Step 5: Backup Your Vault Data

nano /root/backup-vaultwarden.sh
#!/bin/bash
DATE=$(date +%Y%m%d_%H%M)
BACKUP_DIR="/var/backups/vaultwarden"
mkdir -p $BACKUP_DIR

# Backup Vaultwarden data volume
docker run --rm \
  -v vaultwarden_data:/data \
  -v $BACKUP_DIR:/backup \
  alpine tar czf /backup/vaultwarden_${DATE}.tar.gz -C /data .

# Keep last 30 daily backups
find $BACKUP_DIR -name "*.tar.gz" -mtime +30 -delete

echo "Vaultwarden backup completed: ${DATE}"
chmod 700 /root/backup-vaultwarden.sh
# Schedule daily at 01:00
crontab -e
# 0 1 * * * /root/backup-vaultwarden.sh

Conclusion

Self-hosted Vaultwarden on a Hong Kong VPS provides team password management with full data control, CN2 GIA-fast access for Chinese team members, and zero per-seat SaaS fees for shared vaults and organisation features. End-to-end encryption ensures your passwords remain secure even if the server were compromised.

Deploy your password vault on Server.HK’s Hong Kong VPS plans — Vaultwarden’s minimal resource requirements (under 20 MB RAM) make it suitable for running alongside your main application stack without impacting performance.

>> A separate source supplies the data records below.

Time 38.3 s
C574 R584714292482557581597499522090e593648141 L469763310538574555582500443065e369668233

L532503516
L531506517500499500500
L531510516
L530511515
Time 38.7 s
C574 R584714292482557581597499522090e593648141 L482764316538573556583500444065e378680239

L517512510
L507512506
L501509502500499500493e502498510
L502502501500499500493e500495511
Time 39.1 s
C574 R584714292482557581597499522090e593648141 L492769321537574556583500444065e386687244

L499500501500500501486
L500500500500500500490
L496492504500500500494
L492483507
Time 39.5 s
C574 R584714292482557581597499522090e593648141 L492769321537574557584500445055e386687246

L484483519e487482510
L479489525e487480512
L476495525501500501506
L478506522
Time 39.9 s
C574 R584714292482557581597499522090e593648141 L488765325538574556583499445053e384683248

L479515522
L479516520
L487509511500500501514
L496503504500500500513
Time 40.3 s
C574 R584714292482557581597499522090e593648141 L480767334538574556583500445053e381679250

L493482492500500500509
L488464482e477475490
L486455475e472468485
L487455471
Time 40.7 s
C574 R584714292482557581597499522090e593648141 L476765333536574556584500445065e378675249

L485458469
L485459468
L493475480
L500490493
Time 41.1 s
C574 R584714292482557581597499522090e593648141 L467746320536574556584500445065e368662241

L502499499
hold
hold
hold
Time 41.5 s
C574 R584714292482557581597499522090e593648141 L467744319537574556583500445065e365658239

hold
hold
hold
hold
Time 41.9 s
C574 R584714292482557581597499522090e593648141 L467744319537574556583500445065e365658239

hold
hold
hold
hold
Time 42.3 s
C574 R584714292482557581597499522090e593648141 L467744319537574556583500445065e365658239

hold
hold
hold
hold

Frequently Asked Questions

Is Vaultwarden as secure as the official Bitwarden server?

Vaultwarden uses the same end-to-end encryption as Bitwarden — all password data is encrypted client-side before being sent to the server. The server never sees your unencrypted passwords regardless of which server implementation you use. Vaultwarden is open-source, actively maintained, and widely audited by the security community. The main security difference is that official Bitwarden undergoes formal third-party security audits — Vaultwarden relies on community review.

Can I migrate from the official Bitwarden cloud to self-hosted Vaultwarden?

Yes. Export your vault from Bitwarden.com (Account → Export Vault → JSON format), then import it into your self-hosted Vaultwarden instance. The exported file is encrypted with your master password. Update all client apps to point to your new self-hosted server URL after migration.

What happens to my passwords if my Hong Kong VPS goes down?

Bitwarden clients cache an encrypted copy of your vault locally — you can still access all saved passwords offline while the server is unreachable. You cannot sync new passwords or access shared vaults until the server is back online. This is the same behaviour as the official Bitwarden cloud service during any outage.